What next after the banking crisis?
What next after the banking crisis?
By A. Putu Mandau Wijayanto
Tremors from the economic crisis did not only wiped out ailing
banks and cause widespread layoffs. Bank customers now wish for a
sense of security from those banks which survived the process of
closures within the past year. Security tops the list for every
customer, but it is an intangible concept. Thus, the problem is
one of perception. If the restructurization of the banks proceeds
smoothly, some of the problem will be solved.
Efforts to recover the sense of security among customers is
part of the Indonesian bank consolidation efforts.
Restructurization has reaped moderate results. Indonesian banking
regulators have made advances in transparency. This is evident
from the recent liquidation of various banks, which did not cause
panic among customers because of the government's guarantee of
their deposits.
Our research conducted showed that there was a sense of
security concerning state banks. Of course, it is hardly a
strange perception that state banks are considered safer. In the
future, however, it is not unforeseeable that the perception of
security could be lost by state banks. Their management could
embark on an incorrect strategy, which is why state bank
administrators should not be complacent about their seemingly
secure position.
Our research shows that private banks are superior in their
service, such as in efficiency, responsiveness to customer needs,
continually update their ATM systems and provide flexible opening
hours. Following consolidation, banks boasting these superior
aspects will be more competitive.
To hold this competitive edge, domestic banks cannot be
removed from the two concerns of security and superior service.
It is a must for a bank to have both qualities because foreign
competitors not only boast these, but also excel in management
leadership, technological and financial innovation skills, are a
low-cost producer of commodity products, have brand-name
reputation, integrated delivery of products, product leadership,
etc.
All these are central as key drivers of competitiveness. It is
high time Indonesian banking considered acquiring these aspects
as competitive edges. Additionally, technological innovations in
information technology are forecast to play a major role with the
advent of the e-commerce era.
E-commerce infrastructure must be ready for development not
long after this economic crisis ends with Nusantara 21. From a
small scale, e-commerce will spread rapidly. It will be only a
matter of time after the crisis ends that a boom in ATMs,
telephone banking and Internet banking will follow in Indonesia.

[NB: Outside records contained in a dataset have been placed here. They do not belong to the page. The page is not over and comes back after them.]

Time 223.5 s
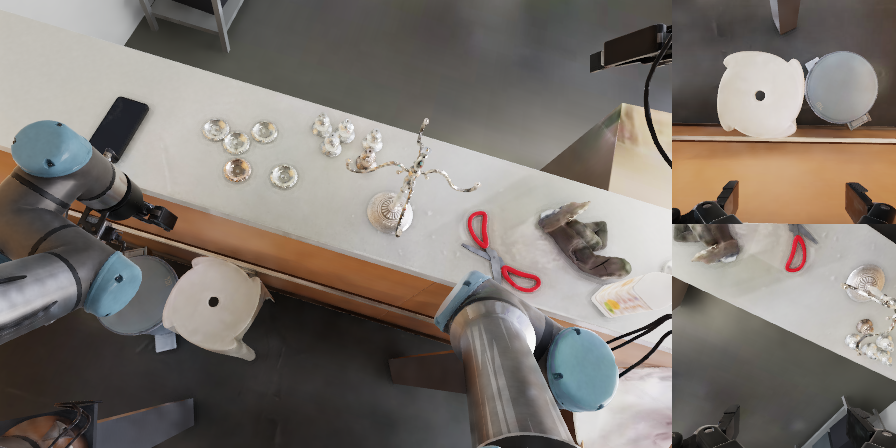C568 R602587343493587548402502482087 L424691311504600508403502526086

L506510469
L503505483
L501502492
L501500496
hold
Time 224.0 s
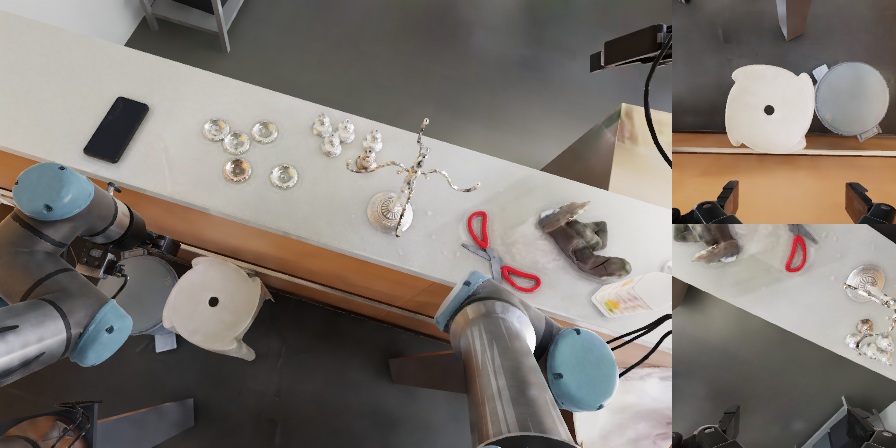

At that time, the number of branches a bank has will no longer be
the most important concern. "Branch banking is not a dinosaur!"
may be the cry.
It has already occurred in America. In the 1980s, there was a
boom of ATMs and telephone banking which sealed the death warrant
of many bank branches. In the U.S., ATM usage has soared to about
700 million transactions annually -- and 40 percent of households
use telephone banking. With the spread of the Internet, the
physical distribution of bank branches -- and making transactions
in them -- is no longer a major priority, although this does not
mean it is not a necessary consideration.
But a bank like BCA, for instance, will inevitably be better
prepared to enter the new era because it possesses the
infrastructure; after all, it has the most ATMs of any bank in
Indonesia. Such infrastructure depth means BCA is ready to serve
different market segments.
Yet, it cannot be denied that physical distribution through a
bank's branches remains important. Generically, we can identify
three segments of bank customers. They are the traditionalist,
the service seeker and the technology embracer. In the
traditionalist segment, customers will inevitably be more
oriented to making physical transactions at the bank itself (65
percent), with fewer using ATMS (30 percent) or telephone banking
(5 percent). Among service seekers, 45 percent prefer physical
transactions in a branch and 40 percent use ATMs; a mere 15
percent use telephone banking.
For technology embracers, most, or 55 percent, use ATMs, 25
percent rely on telephone banking and the remainder use physical
transactions at a branch.
Technological development has led to innovative routes, like
online services, ATM, direct mail and phone channels in tandem
with the growth of networks and physical distribution, all of
which have been intensively developed recently by Citibank with
its ATM Boutiques. It is trend likely to flourish in the future
as banking consolidation takes shape.